UNIVERSITY PARK, Pa. — Social scientists rely on data to study social problems. However, data from traditional surveys can be difficult and time consuming to collect, as well as inaccurate, since not all factors can be measured well. A National Science Foundation-funded Penn State project will evaluate the accuracy of using Twitter data to represent populations across different demographic groups.
According to principal investigator Guangqing Chi, associate professor of rural sociology and demography and public health sciences in the Department of Agricultural Economics, Sociology, and Education, and a Social Science Research Institute co-funded faculty member, Twitter data is generated by a large number of people in real time, is rapidly growing and easily accessible, and is drawing interest from many research disciplines.
“Twitter data has great potential for understanding population dynamics, however, the use of the data has been resisted by social scientists, largely because we know little about the users’ demographic characteristics,” said Chi.
Chi, who also serves as director of the Computational and Spatial Analysis Core of the Social Science Research Institute and Population Research Institute, and his team aim to make Twitter data useful for social science research by evaluating how Twitter users represent — or misrepresent — the population and will develop and test data weights that, when applied to Twitter data, will make the results more representative of the population as a whole.
The three-year, $500,000 project will compile geotagged tweets from 2014 to 2017 and compare the data to county census data in the U.S. The team will refine existing methods to determine demographics such as age, sex and race/ethnicity, and use these values to predict county-wide characteristics. The team will also determine if Twitter data can be used to estimate migration at the county level by comparing it to the Internal Revenue Service migration data, as well as estimates of Puerto Rico migrants to the continent after Hurricane Maria.
“If Twitter data can achieve high levels of validity, it will be a breakthrough for using Twitter data for population research and will significantly advance population science,” according to Jennifer Van Hook, Roy C. Buck Professor of Sociology and Demography. The work will be documented so that the researchers' methods can be applied to other forms of social media.

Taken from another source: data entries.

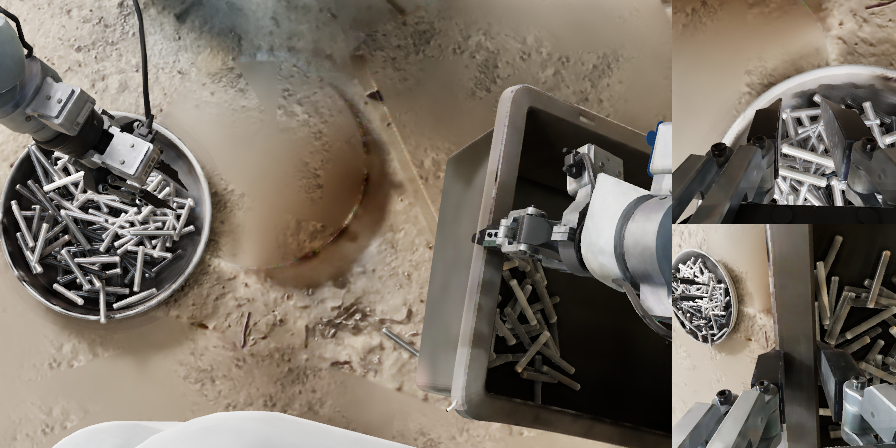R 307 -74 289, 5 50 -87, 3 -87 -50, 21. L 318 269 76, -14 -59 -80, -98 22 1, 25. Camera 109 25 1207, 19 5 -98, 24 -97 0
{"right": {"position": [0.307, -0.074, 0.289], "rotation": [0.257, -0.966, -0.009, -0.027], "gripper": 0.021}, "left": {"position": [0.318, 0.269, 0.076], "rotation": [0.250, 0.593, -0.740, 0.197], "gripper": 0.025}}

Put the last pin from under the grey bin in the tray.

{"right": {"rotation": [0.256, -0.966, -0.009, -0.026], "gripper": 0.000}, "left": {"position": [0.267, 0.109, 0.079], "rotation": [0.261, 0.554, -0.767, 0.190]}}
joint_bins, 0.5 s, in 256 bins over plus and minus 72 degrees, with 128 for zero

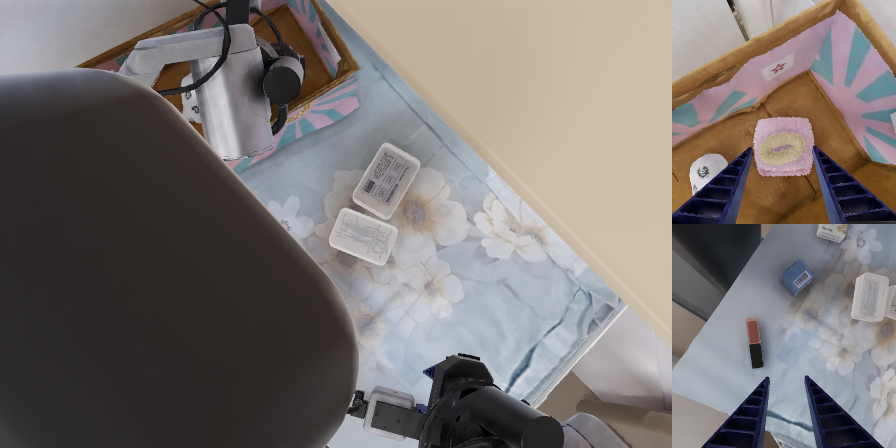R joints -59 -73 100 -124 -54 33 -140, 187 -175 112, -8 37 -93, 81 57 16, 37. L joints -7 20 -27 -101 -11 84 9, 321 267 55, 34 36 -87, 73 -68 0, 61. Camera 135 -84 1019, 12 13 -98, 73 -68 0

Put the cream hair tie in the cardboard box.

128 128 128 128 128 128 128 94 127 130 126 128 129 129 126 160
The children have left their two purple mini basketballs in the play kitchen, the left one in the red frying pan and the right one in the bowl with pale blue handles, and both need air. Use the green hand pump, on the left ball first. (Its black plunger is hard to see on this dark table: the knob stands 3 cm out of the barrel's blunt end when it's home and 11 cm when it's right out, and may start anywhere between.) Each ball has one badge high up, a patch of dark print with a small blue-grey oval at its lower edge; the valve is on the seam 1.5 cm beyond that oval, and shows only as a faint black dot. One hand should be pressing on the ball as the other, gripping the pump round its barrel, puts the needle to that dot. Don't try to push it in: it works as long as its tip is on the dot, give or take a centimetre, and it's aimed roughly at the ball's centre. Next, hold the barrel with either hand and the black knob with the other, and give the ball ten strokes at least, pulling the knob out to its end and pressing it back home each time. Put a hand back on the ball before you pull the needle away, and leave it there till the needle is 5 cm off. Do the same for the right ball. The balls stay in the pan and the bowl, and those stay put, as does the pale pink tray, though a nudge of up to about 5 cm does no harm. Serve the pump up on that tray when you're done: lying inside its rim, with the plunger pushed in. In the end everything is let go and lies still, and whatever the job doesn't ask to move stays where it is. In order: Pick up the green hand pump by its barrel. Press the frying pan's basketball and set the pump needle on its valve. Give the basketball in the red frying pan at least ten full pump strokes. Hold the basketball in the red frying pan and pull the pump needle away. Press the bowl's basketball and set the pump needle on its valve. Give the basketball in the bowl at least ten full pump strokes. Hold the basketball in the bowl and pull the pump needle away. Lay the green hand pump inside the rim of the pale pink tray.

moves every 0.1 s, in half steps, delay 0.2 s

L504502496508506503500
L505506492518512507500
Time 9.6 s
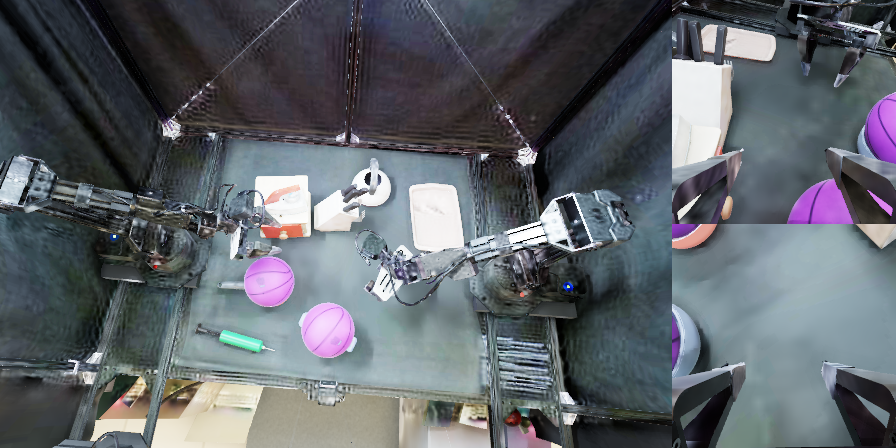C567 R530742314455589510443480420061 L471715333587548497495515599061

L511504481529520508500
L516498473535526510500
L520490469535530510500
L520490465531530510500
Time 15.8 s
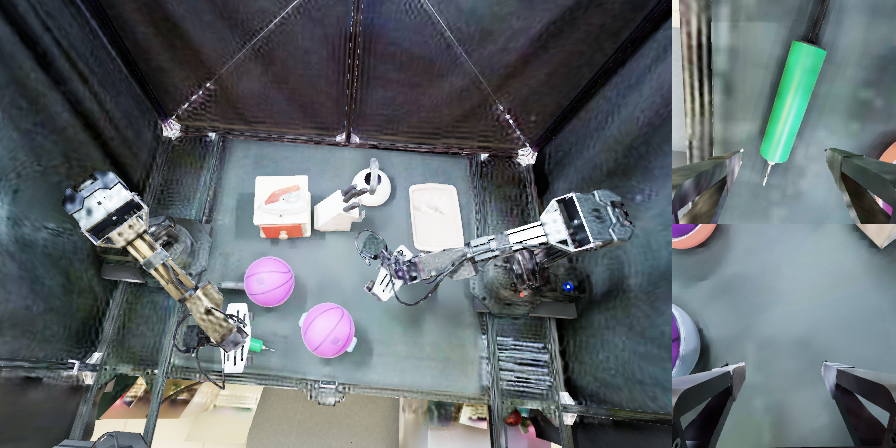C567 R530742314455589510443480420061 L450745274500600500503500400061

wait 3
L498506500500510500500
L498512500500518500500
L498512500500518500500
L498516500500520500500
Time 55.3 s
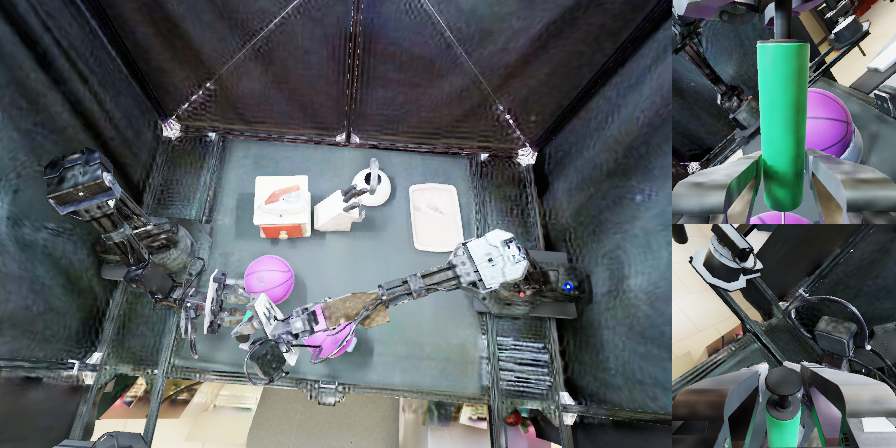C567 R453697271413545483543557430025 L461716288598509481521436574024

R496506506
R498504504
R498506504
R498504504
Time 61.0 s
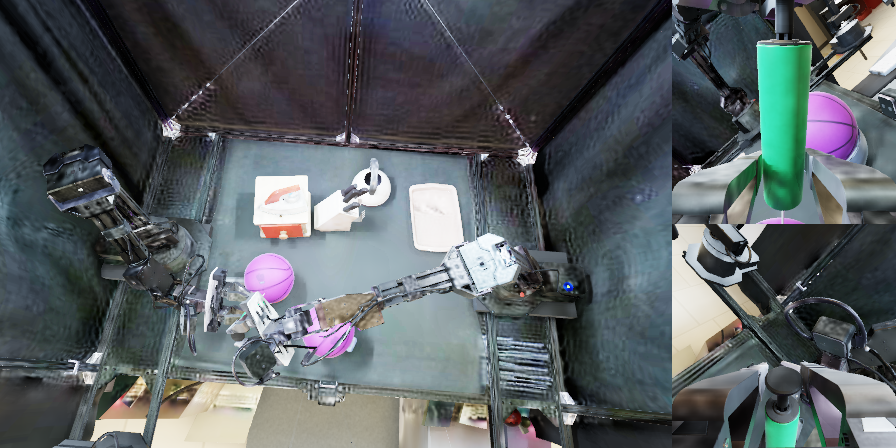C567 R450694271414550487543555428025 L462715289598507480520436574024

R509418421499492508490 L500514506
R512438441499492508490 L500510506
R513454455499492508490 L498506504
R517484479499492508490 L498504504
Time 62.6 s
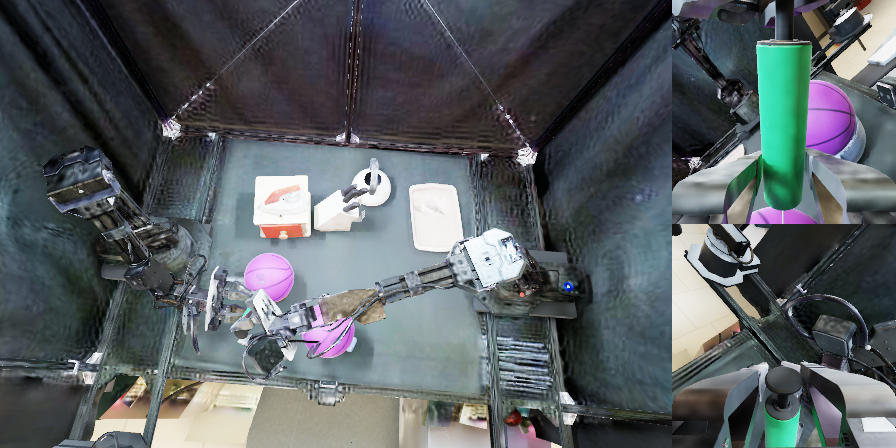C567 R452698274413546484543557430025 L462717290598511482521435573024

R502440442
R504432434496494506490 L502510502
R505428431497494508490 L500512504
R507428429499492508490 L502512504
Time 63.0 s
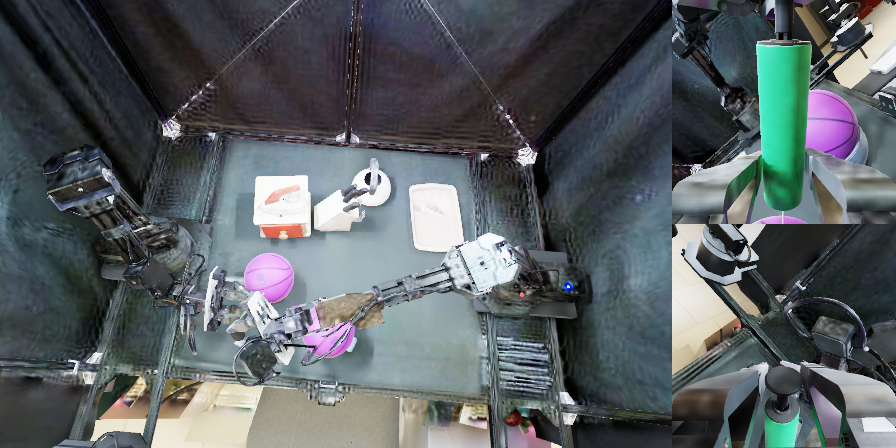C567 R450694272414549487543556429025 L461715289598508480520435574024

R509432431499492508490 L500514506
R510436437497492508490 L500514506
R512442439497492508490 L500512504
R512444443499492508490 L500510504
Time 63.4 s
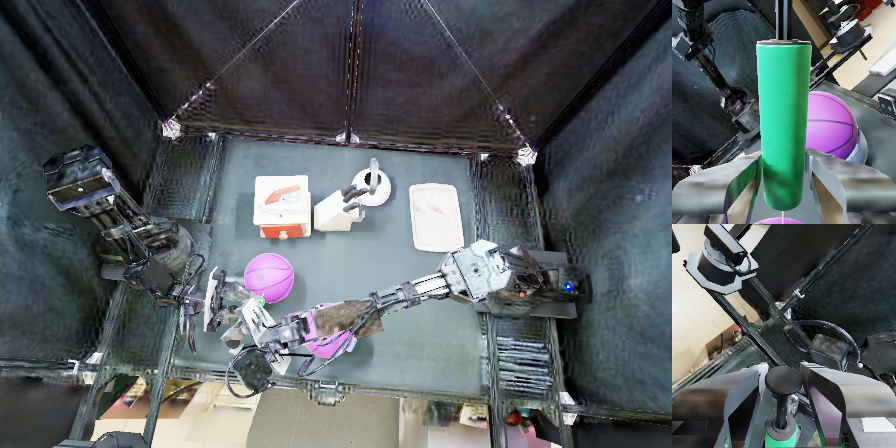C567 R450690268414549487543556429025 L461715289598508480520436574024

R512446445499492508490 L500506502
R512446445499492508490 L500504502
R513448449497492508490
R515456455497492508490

The research will also enable demographers and sociologists to strengthen research in many other social science disciplines that use demographic data. It could have a direct and significant impact on small-area population estimation and forecasting by providing real-time estimates of population demographics for small-scale geographies, which could have many applications, such as enhancing emergency management and disaster response.
Seed funding for the project was provided by the Social Science Research Institute, Population Research Institute, and Institute for CyberScience. Other researchers on the project include Eric Plutzer, professor of political science; Jennifer Van Hook, Roy C. Buck Professor of Sociology and Demography; Heng Xu, associate professor of information science and technology; Junjun Yin, research associate; and Don Miller, research analyst/programmer, all at Penn State.